Ask Rachel
Rachel tips her glass to you. Email her at telegraph@durangotelegraph.com
Dear Rachel,
Thanksgiving is already giving me anxiety. I decided this year to go veggie. And I don’t know how to break it to the ravenous carnivores in my family tree. I’m not in it for the cute baby animals or anything noble like that. Honestly, I’m in it for the regularity. I’ve never felt so free and clear! But maybe it’s worth a weekend of constipation not to face the firing squad at the family dinner. What should I do?
– Sincerely, Sitting Duck
Dear Tofurkey,
I’d say you are a vegetarian for the noblest cause of all: yourself. But let me guess that your folks are the kind of family that asks you to be fiercely independent, so long as you don’t do anything weird and you fit in with everyone else. So you could go stealth, loading up on green beans and yams and hoping no one notices your meatless plate. Or you can make a bold stand. Use the blessing to come out of the closet. Dare them to shun you on this most inclusive of holidays. If they do, flip the table, steal the pumpkin pie, and bring it to my place.
– Pass the taters, Rachel
Dear Rachel,
My place of employment has this thing where they want each employee to donate to a worthy cause by the end of the year. It’s some marketing gimmick so they can say 100 percent of their employees are giving, charitable people. I’m all for philanthropy, but this isn’t coming out of the goodness of my heart. It’s coercion! How can I keep my hard-earned cash without losing my job?
– Sorry Not Sorry
Dear One-Percenter,
This is a difficult letter to answer, because I don’t have all the facts. Are you a minimum-wage earner at a business that doesn’t invest in your personal and professional development? Or (as I suspect), do you work securely above
a living wage, financially hampered only by your own fiscal irresponsibility? I gotta think the answer becomes clear as you examine your situation. And in the end, the choice to give or not to give is yours alone. If you end up losing your job, perhaps you will learn what it’s like to rely on the kindness of strangers.

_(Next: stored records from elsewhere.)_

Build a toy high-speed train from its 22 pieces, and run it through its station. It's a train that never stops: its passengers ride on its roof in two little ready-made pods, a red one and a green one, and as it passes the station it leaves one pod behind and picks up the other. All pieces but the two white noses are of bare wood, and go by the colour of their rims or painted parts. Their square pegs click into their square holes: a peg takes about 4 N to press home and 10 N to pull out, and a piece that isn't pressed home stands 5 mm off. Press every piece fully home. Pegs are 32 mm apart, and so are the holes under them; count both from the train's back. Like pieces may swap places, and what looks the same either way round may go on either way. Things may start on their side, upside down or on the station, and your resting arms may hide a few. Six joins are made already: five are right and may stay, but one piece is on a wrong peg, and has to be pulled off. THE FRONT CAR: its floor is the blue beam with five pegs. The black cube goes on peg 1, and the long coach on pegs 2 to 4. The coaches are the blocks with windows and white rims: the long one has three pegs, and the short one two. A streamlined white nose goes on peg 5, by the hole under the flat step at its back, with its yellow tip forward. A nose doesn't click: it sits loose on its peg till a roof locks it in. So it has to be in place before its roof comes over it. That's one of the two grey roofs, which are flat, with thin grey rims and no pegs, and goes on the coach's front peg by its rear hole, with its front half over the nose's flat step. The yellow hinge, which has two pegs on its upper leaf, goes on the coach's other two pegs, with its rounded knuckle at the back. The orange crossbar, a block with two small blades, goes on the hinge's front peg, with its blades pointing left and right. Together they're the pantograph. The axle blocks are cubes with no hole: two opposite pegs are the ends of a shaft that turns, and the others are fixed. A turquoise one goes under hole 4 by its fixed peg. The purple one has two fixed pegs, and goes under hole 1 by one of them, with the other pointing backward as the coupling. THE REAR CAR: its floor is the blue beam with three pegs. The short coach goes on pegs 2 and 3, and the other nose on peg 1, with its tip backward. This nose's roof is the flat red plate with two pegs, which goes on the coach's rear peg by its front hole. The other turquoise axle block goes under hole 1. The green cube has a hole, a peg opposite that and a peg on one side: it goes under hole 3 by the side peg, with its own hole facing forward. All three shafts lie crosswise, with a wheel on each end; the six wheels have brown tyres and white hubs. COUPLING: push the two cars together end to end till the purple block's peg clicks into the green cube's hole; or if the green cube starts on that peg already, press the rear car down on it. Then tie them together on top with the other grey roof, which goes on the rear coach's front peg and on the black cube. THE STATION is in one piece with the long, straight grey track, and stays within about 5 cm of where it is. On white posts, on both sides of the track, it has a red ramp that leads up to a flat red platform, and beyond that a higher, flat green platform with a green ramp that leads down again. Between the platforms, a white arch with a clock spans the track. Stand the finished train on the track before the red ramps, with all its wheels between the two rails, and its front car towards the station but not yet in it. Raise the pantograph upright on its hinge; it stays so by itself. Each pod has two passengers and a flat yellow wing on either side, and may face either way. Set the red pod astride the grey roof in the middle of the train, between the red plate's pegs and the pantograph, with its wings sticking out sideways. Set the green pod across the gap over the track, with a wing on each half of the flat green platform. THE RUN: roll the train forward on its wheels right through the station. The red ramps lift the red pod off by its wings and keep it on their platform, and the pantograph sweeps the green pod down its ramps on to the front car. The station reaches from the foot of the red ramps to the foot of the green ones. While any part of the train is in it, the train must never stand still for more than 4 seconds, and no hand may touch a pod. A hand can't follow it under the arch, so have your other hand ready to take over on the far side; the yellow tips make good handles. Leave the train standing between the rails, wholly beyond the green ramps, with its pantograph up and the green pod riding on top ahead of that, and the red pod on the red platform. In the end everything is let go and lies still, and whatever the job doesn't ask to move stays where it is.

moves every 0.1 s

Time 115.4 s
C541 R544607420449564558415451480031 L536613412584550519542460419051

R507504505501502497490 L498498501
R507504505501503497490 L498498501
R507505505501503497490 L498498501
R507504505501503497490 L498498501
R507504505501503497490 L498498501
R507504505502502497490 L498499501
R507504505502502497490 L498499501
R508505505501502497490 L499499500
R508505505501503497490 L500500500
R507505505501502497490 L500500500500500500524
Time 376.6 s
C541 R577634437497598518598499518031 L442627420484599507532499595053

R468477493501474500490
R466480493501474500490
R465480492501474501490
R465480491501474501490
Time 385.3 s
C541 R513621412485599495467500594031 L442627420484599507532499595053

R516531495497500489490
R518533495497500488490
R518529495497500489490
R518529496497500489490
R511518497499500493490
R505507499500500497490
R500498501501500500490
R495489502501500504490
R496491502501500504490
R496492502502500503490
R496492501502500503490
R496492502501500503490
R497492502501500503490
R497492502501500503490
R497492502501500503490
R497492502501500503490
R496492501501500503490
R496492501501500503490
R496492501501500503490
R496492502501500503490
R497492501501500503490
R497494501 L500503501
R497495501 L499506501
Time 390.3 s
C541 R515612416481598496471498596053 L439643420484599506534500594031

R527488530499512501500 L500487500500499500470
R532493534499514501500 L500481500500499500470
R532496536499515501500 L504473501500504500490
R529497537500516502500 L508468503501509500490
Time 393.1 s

– Give and let give, Rachel
Dear Rachel,
I met someone special at a Halloween party last weekend. We danced. We laughed. We got insanely drunk on jungle juice. And then we lost track of each other. I don’t spark with people very often, Rachel. But I don’t have this person’s phone number. I never saw this person’s human face. I’m not even certain about this person’s gender. All I know is where (s)he works. Am I super stalkerish if I go loiter there in hopes of rekindling that passion? Any tips?
– Sleepless in Durango
Dear Crazy Person,
Yes. Yes, that would be super stalkerish. Not evenish. That is straight-up stalking. But... man, am I a sucker for a good love story. Your reunion would be even better than the top of the Empire State Building on Valentine’s Day. Loiter all you wish! Here is my lone piece of advice, though: Don’t pretend for a moment that your reunion is serendipity when in fact it’s orchestrated obsession. Own your creepiness. Stitch it into your origin story as a couple. And if it doesn’t work out, let it go. You can sleep easy knowing you didn’t let love pass you by.